Abstract

A military multitasking environment was simulated and three experiments were conducted to examine the effects of an intelligent agent, RoboLeader, on the performance of robotics operators. In the first experiment, RoboLeader was perfectly reliable; in the second experiment, RoboLeader’s recommendations were manipulated to be either false-alarm prone or miss prone, with a reliability level of either 60% or 90%; in the third experiment, the capabilities of RoboLeader were expanded to deal more specifically with dynamic retasking requirements based on various battlefield developments in pursuit of moving targets in urban environments. Results of Experiment 1 showed that RoboLeader, when perfectly reliable, was effective in reducing the operators’ mission times in target search tasks, although significant benefits of RoboLeader on the operators’ concurrent task performance and workload were not observed. Results of Experiment 2 show that the type of RoboLeader imperfection affected operator’s performance of tasks involving visual scanning (target detection, route editing, and situation awareness).

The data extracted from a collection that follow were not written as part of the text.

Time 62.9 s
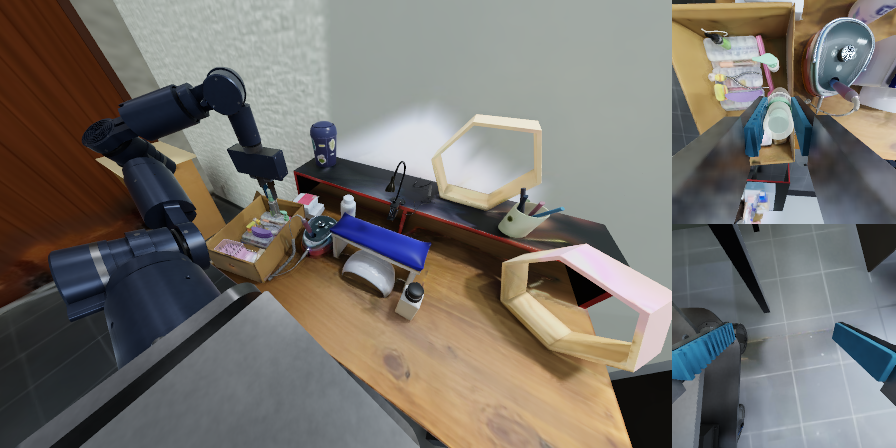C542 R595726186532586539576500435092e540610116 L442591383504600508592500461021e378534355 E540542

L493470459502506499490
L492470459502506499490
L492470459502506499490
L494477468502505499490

Results of Experiment 3 showed that participants’ primary task benefited from RoboLeader on all level-of-autonomy conditions compared with the manual performance. Across the experiments, participants with higher spatial ability consistently outperformed those with lower spatial ability in tasks that required the most visual scanning, regardless of the experimental conditions. Participants’ self-assessed attentional control and video gaming experience were found to impact their overall multitasking performance. Frequent video gamers also demonstrated significantly better situation awareness of the mission environments.